Сбор метрик с узлов и виртуальных машин по хосту(протокол HTTPs).#
Для мониторинга узлов и виртуальных машин необходима отдельная настройка, после включения которой unimon-agent начнет осуществлять опрос приложений, установленных на виртуальных машинах, а затем отправку в хранилище:
Скопировать исходный код job из дистрибутива клиентской части(/scripts/jenkins/devops-opsmon-https). Создать репозиторий в сервисе для хостинга систем управления версиями кода (можно использовать уже существующий) и добавить код в него. Удостовериться, что папка scripts/jenkins/devops-opsmon-https/templates лежит в корне репозитория.
Сформировать json-файл - targets.json, содержащие IP-адреса на которых постятся метрики и положить его в репозиторий для возможного редактирования.

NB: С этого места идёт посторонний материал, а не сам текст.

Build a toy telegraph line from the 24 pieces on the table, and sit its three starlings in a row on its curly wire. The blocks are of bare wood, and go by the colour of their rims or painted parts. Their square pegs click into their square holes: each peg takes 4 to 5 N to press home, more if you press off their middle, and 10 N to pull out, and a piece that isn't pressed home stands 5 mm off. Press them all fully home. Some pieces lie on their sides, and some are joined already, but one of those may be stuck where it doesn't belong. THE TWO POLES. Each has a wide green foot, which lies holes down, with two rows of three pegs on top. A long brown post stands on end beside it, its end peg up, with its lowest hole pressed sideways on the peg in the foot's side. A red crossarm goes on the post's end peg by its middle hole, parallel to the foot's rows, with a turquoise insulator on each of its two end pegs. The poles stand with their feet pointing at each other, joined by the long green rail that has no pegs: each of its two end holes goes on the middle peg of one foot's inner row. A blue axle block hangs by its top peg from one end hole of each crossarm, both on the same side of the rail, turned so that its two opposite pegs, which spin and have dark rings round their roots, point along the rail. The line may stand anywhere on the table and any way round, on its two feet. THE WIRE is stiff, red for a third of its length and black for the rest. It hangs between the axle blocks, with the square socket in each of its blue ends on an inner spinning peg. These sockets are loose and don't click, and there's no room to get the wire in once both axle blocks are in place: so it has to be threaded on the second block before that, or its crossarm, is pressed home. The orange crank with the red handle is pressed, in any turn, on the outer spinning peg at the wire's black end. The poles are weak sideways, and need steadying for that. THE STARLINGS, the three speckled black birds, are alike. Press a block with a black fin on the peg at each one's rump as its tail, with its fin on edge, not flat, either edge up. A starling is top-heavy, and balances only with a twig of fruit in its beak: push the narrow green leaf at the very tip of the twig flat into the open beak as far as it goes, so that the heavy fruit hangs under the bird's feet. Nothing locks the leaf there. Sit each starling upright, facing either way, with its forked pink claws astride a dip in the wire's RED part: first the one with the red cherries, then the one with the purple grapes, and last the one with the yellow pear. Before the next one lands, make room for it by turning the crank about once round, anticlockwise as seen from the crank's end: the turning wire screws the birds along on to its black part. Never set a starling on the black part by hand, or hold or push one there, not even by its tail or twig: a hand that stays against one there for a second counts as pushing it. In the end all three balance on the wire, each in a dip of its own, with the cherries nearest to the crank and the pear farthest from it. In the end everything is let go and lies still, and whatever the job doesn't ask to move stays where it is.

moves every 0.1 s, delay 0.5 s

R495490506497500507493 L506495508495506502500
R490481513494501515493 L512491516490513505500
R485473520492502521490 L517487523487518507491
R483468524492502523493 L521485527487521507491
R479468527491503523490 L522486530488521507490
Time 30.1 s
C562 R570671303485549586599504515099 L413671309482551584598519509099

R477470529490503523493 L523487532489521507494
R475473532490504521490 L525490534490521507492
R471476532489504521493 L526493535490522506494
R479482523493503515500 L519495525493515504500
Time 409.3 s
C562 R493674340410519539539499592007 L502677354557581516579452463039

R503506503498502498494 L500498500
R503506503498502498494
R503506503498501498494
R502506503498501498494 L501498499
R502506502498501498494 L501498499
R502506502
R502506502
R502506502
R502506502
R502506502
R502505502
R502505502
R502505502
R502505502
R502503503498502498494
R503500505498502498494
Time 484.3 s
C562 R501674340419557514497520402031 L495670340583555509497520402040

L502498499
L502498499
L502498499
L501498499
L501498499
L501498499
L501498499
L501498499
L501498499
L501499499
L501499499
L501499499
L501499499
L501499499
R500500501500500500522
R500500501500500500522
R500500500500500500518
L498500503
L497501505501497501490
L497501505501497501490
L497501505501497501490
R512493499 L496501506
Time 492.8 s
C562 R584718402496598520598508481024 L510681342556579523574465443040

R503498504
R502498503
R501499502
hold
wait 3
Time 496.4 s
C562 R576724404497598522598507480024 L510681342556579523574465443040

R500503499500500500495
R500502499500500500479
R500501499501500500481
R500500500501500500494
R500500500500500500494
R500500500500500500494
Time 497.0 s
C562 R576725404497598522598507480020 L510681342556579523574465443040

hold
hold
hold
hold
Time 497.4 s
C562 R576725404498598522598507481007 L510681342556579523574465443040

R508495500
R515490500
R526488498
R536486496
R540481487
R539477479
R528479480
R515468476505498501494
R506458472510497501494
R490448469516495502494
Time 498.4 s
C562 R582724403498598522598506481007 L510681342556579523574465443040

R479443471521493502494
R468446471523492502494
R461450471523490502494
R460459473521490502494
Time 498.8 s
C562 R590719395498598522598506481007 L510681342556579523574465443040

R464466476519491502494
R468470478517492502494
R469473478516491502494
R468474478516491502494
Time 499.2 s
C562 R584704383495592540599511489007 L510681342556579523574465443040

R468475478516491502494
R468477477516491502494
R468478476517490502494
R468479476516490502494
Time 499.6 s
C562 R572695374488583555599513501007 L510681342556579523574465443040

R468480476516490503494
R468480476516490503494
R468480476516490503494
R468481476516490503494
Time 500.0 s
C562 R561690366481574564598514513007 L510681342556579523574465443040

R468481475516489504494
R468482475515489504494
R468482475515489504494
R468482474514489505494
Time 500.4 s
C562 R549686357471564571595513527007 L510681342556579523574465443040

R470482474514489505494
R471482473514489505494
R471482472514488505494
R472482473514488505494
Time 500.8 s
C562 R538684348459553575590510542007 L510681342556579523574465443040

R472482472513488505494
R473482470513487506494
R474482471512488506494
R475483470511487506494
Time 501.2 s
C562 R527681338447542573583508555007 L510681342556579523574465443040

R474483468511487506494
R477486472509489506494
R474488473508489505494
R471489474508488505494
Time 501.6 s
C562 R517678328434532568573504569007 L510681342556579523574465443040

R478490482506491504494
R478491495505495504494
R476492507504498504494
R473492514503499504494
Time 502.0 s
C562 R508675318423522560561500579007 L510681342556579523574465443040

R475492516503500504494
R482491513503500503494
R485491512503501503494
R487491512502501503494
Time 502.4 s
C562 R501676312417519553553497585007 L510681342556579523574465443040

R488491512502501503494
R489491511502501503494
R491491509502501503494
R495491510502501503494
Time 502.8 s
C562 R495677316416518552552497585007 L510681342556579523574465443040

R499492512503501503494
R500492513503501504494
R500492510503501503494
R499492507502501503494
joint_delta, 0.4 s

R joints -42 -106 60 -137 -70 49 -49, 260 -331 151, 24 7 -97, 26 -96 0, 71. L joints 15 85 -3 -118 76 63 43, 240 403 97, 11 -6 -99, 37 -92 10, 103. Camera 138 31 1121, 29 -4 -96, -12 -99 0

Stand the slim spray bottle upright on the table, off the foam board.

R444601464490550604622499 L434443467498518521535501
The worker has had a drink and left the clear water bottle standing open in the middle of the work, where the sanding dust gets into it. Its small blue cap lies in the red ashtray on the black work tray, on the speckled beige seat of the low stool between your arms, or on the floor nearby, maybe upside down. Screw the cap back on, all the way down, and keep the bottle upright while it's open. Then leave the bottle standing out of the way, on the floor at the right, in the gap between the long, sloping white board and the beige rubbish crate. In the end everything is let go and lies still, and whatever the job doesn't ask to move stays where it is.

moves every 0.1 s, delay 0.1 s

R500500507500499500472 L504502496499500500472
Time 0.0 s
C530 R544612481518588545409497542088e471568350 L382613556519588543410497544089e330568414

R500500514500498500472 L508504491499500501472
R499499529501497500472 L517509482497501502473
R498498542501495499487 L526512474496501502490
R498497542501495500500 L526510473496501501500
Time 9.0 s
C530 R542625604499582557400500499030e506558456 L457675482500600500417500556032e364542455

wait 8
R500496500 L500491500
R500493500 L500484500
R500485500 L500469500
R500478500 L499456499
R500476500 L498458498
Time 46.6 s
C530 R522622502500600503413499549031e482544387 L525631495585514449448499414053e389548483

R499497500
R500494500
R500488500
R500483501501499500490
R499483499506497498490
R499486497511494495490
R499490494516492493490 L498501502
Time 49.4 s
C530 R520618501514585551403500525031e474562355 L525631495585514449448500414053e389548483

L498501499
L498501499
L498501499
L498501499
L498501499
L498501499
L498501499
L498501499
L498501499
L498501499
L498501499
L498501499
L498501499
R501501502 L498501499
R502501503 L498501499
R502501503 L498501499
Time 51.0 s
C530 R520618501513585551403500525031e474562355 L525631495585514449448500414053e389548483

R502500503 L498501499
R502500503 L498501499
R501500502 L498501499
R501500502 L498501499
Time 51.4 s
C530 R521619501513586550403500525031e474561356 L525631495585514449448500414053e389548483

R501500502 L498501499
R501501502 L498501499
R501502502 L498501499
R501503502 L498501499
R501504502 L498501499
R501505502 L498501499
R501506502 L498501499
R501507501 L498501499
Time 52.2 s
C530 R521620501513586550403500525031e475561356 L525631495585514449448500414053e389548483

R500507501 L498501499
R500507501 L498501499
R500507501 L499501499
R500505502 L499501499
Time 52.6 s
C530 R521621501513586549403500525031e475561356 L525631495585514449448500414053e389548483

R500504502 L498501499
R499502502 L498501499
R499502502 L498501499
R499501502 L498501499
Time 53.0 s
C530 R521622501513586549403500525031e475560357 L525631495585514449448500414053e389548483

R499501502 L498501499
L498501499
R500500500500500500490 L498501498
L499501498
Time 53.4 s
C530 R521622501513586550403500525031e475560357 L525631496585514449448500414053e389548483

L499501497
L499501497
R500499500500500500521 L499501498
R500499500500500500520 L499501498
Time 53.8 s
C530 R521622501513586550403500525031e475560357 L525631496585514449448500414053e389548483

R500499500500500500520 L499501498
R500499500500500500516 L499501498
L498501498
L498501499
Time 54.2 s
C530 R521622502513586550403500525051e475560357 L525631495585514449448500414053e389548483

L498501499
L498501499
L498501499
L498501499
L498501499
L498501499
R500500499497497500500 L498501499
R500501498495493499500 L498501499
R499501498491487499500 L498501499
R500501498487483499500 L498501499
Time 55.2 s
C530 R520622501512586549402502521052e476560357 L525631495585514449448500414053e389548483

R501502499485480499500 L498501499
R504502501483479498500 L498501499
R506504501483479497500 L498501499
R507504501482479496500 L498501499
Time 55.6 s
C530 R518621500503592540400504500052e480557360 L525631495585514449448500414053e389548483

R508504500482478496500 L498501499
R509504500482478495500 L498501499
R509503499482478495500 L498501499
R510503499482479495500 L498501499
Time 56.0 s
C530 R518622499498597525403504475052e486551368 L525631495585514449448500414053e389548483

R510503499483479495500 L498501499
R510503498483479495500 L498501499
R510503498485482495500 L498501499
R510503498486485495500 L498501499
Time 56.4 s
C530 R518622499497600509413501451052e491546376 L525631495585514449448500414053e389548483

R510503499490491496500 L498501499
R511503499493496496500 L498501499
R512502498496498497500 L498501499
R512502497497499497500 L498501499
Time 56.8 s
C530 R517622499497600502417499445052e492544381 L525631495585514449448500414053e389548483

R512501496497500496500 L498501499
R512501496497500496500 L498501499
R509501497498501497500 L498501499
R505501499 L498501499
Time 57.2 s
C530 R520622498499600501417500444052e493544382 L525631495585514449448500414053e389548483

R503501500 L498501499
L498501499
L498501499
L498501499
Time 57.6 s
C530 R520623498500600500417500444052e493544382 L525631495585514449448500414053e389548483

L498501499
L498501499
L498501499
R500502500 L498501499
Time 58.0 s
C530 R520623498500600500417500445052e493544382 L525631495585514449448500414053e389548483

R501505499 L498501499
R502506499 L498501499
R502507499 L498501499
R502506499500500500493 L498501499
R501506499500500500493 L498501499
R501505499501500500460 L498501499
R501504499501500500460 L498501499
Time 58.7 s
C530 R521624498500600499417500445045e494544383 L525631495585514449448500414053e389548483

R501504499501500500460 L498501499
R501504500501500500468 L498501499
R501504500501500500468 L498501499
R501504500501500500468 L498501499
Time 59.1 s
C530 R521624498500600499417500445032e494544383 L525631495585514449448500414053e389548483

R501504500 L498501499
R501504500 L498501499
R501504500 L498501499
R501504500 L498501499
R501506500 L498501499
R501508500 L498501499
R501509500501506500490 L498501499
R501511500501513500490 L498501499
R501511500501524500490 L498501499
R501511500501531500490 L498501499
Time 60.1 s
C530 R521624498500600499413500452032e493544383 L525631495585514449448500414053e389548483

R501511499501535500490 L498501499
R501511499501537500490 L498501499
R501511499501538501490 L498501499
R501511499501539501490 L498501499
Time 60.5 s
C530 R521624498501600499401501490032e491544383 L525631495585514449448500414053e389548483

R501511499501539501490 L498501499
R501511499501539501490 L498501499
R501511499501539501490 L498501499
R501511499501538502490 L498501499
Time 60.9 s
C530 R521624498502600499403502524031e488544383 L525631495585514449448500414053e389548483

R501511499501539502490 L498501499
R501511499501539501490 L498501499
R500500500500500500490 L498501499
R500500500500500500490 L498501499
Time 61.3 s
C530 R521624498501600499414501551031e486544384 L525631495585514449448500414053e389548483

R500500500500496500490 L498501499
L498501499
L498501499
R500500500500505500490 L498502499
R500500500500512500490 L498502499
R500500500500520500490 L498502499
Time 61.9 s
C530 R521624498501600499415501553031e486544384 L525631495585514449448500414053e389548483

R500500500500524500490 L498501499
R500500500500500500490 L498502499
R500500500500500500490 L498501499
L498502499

Внимание! Для подключения Unimon, требуется получить идентификатор подключения unimonId и указывать его в качестве label в targets.json. Если unimonId не указывать, отправка метрики будет производиться в topic по умолчанию (параметр KAFKA_TOPIC в namespace мониторинга). Если параметр KAFKA_TOPIC будет не заполнен либо отсутствовать, метрика будет игнорироваться.
Для того чтобы метрики с виртуальных машин отображались на дэшбордах в Grafana, необходимо чтобы для каждого набора таргетов присутствовал лейбл «app», в котором указывается имя приложения, публикующего метрики. Пример targets.json:
[
{
"labels": {
"app": "app1",
"unimonId": "tenant1",
"__metrics_path__": "/metrics"
},
"targets": [
"some.cloud.host:9443",
"some2.cloud.host:9443"
]
}
]
Необходимо создать job в Jenkins со следующими параметрами:
REPO_URL - адрес репозитория в сервисе для хостинга систем управления версиями кода, где лежит файл targets.json;
REPO_BRANCH - ветка репозитория в сервисе для хостинга систем управления версиями кода;
REPO_CREDS - credentials для подключения к сервису для хостинга систем управления версиями кода;
MONITORING_VERSION - версия мониторинга;
JSON_VM_NAME - имя json-файла, в котором лежат IP-адреса, по которым постятся метрики (по умолчанию targets.json);
OSE_CLUSTER - cluster в среде контейнеризации, в котором развернут мониторинг (unimon);
OSE_PROJECT - namespace в среде контейнеризации, в котором развернут мониторинг (unimon);
OSE_CREDS - credentials для подключения в среде контейнеризации;
В разделе Pipeline конфигурации job необходимо указать репозиторий в котором находится job (pipeline.groovy) и путь до нее.
Запустить созданный job.
Данный job формирует и разворачивает ConfigMap в указанном namespace, заносит туда содержимое json-файла с хостами VM и создает необходимые компоненты Istio, тем самым включая сбор метрик по https.